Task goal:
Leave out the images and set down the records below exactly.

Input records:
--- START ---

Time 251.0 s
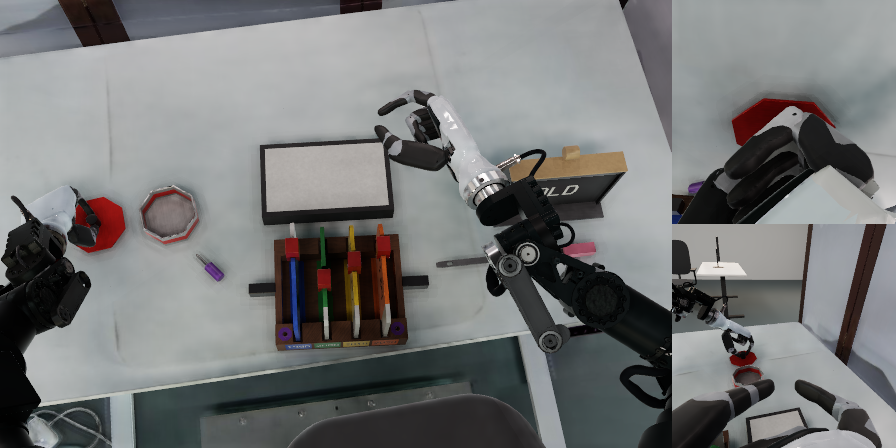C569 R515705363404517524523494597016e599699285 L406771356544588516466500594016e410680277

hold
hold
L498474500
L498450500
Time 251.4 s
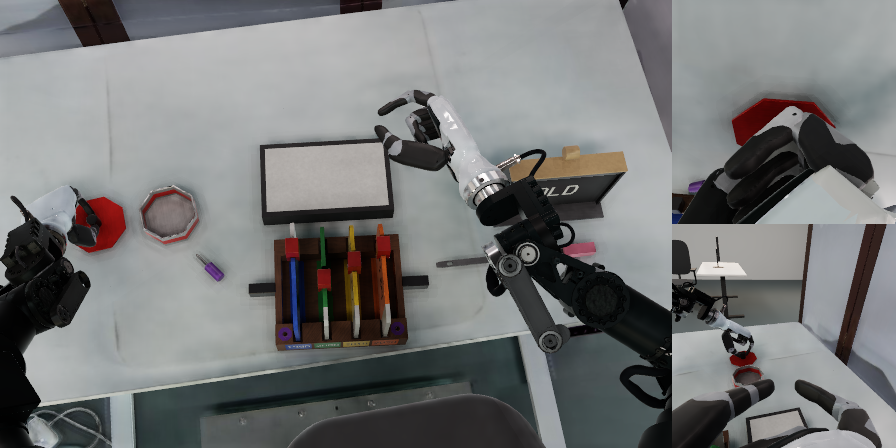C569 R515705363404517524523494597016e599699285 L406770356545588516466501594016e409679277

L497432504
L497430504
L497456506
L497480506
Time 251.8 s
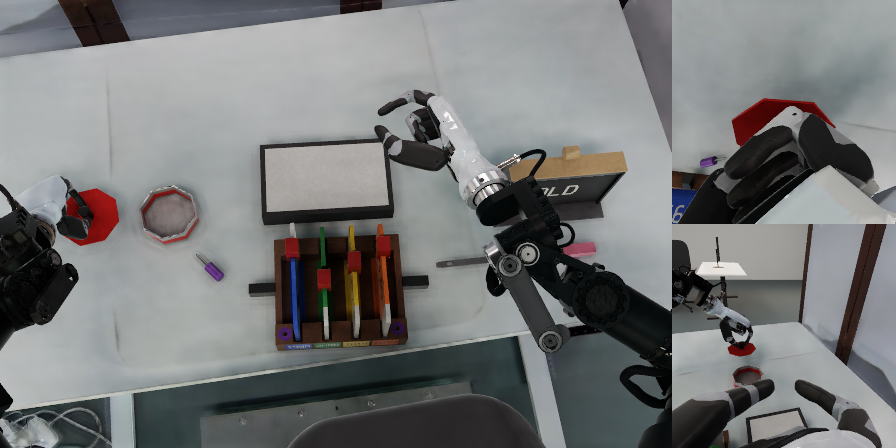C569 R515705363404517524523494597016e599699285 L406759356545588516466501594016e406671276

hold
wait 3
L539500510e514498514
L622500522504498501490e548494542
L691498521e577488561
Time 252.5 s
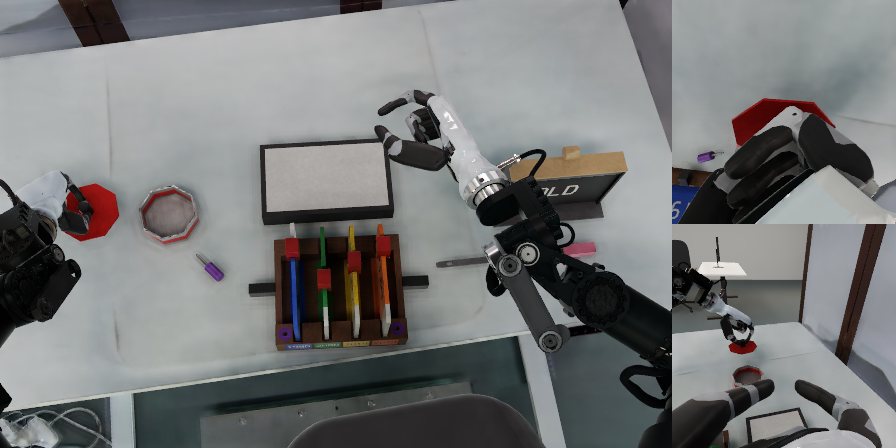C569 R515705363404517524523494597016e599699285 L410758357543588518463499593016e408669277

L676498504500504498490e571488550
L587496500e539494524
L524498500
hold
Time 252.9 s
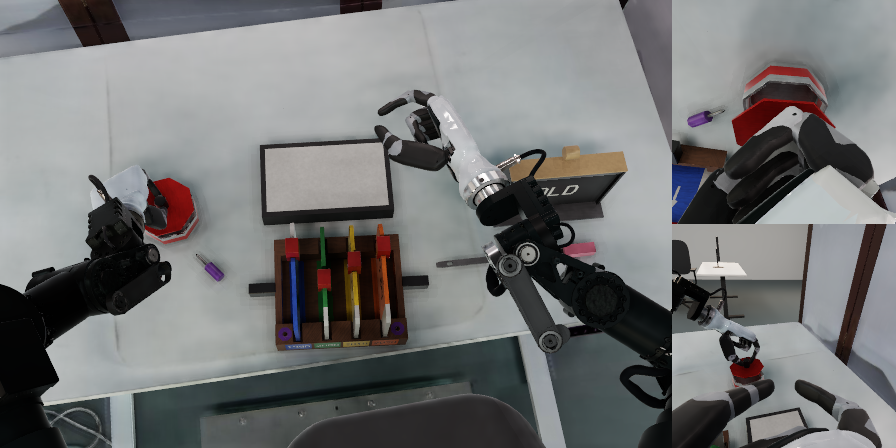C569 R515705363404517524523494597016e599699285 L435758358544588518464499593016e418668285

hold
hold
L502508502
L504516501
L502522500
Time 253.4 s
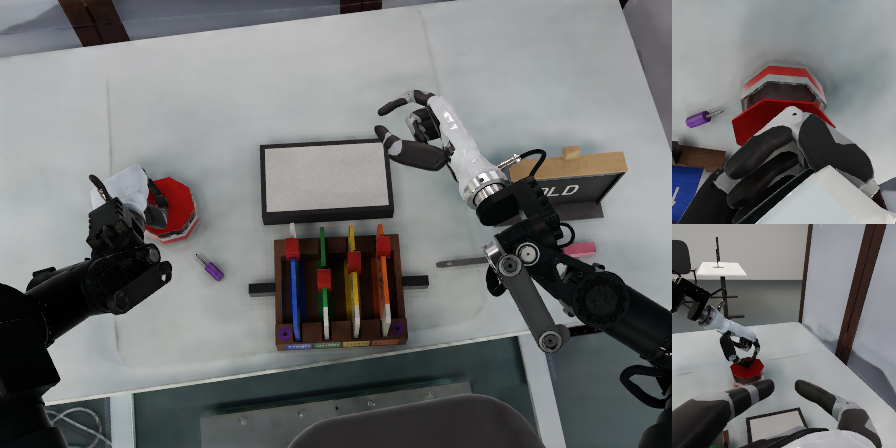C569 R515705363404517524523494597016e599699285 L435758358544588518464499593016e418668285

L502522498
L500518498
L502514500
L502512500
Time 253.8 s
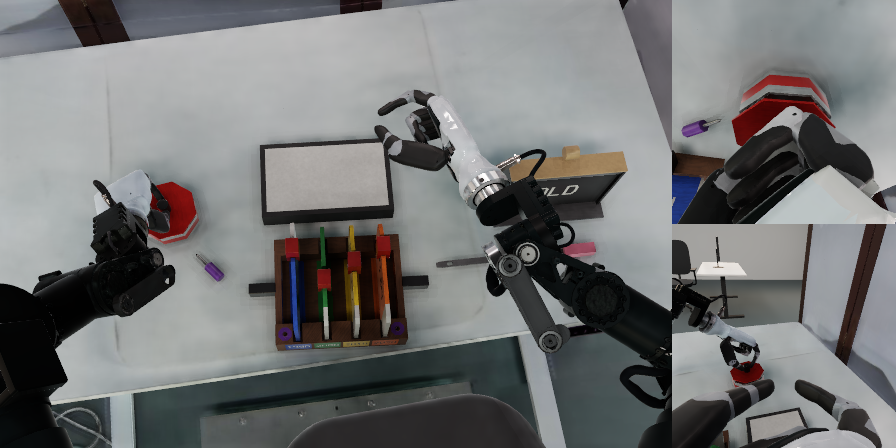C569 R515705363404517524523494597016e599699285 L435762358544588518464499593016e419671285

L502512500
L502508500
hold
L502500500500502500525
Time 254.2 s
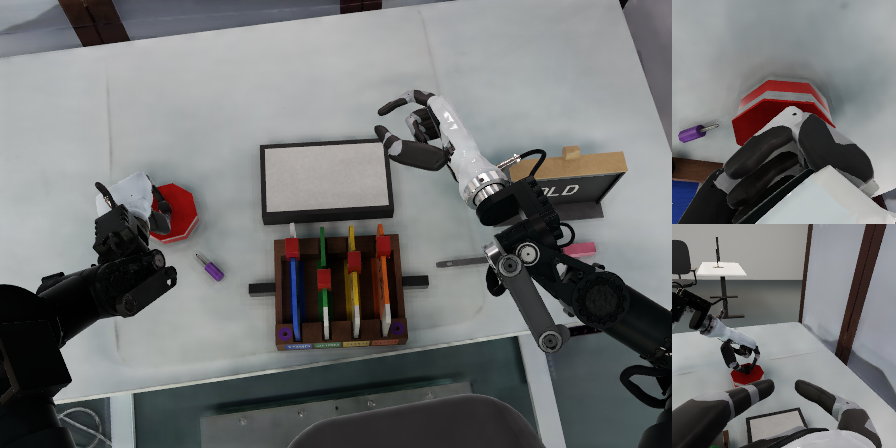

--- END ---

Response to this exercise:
Time 251.0 s
C569 R515705363404517524523494597016e599699285 L406771356544588516466500594016e410680277

hold
hold
L498474500
L498450500
Time 251.4 s
C569 R515705363404517524523494597016e599699285 L406770356545588516466501594016e409679277

L497432504
L497430504
L497456506
L497480506
Time 251.8 s
C569 R515705363404517524523494597016e599699285 L406759356545588516466501594016e406671276

hold
wait 3
L539500510e514498514
L622500522504498501490e548494542
L691498521e577488561
Time 252.5 s
C569 R515705363404517524523494597016e599699285 L410758357543588518463499593016e408669277

L676498504500504498490e571488550
L587496500e539494524
L524498500
hold
Time 252.9 s
C569 R515705363404517524523494597016e599699285 L435758358544588518464499593016e418668285

hold
hold
L502508502
L504516501
L502522500
Time 253.4 s
C569 R515705363404517524523494597016e599699285 L435758358544588518464499593016e418668285

L502522498
L500518498
L502514500
L502512500
Time 253.8 s
C569 R515705363404517524523494597016e599699285 L435762358544588518464499593016e419671285

L502512500
L502508500
hold
L502500500500502500525
Time 254.2 s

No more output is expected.